When you are an adopted person the world is quite different. The kept ones never know the sting of our world that looks so great and isn’t home. Feeling on parade for strangers to gawk at and wonder. Like being a circus freak under wraps serving time for her parents actions. When they made their little ball of mistaken joy.
Growing up living with being deemed a mistake. So lovely. So many carrying people all around trying? To figure you out? Like the exercise equipments made back in the day that now has no instruction manual. they turn me this way and try, them turn me that way and try. They they take a screw driver to me? Push all my buttons and done like that response? And no one asking me? Because I am a human and can talk. Who? Listened? Did I feel listened too? No. It’s hard to feel heard when you are constantly told to play the quiet game.
I’ve tried to explain. As you can see if you’ve kept up with me? I really was kind of stopped for so long from being able to speak about it and form better words. But thanks to this blog I am able to speak freely now so I can find better ways to explain what it’s like being me in my circumstances. The sad thing is? At the end of adoptions day when I am all grown up, and find my own Mama, she seem the same as the other Mama and wants me to play quiet too.
Adoption for me feels much like being autistic. I can think for myself if folks will just be supportive. After 50 some years of being quiet and struggling on my own while surrounded by people who say they care? It’s gonna take me a minute to get it all out. I would like to be seen properly and according to who I know I am and not peoples perceptions who who I am.
I was first called a mistake.
Nope. That’s not right.
And then the names just kept coming. And doctors were befuddled. I know why. Because they didn’t know my family dynamic and I was all kinds of out of contexts in the new scenario. A round peg being shoved into a square hole day after day after day. And me saying that ain’t gonna work while those who are now in charge of my life trajectory telling me, to be quiet so they can figure me out. Madness. Just madness I grew up in.
Just because I was adopted did not mean that people could just tell me what to do and how to be all day. But they seemed to think they had the right now that Mama gave up her right to be the one to try to tell me what to do. Or how to be.
And that’s just not cool. And I do want adoptive parents to know it’s not cool. We are humans that have been moved and so we won’t look like anyone else’s children do. But we are still amazing people. Just misunderstood. Obviously my mama didn’t understand me? She gave me away? Only to send me to people who really did not get me. Such a cycle. Shhh. Play the quiet game Belinda. My head hurts. Well so does mine. Y’all got it wrong about me.

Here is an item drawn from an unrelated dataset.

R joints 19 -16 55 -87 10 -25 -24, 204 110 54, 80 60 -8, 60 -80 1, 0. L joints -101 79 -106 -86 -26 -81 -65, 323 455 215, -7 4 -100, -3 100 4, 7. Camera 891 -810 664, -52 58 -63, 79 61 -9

And now it’s taking me six years to try to carve the mud off your blind eyes to see me properly and maybe gain back my respect. cuz my family sure doesn’t not seem to respect me right now. This does not feel like respect.
And each morning I wake with fresh intel to write to try and open people minds to the child who’s been moved and rearranged all day and how she feels. Only to find no one gives a shit. Again.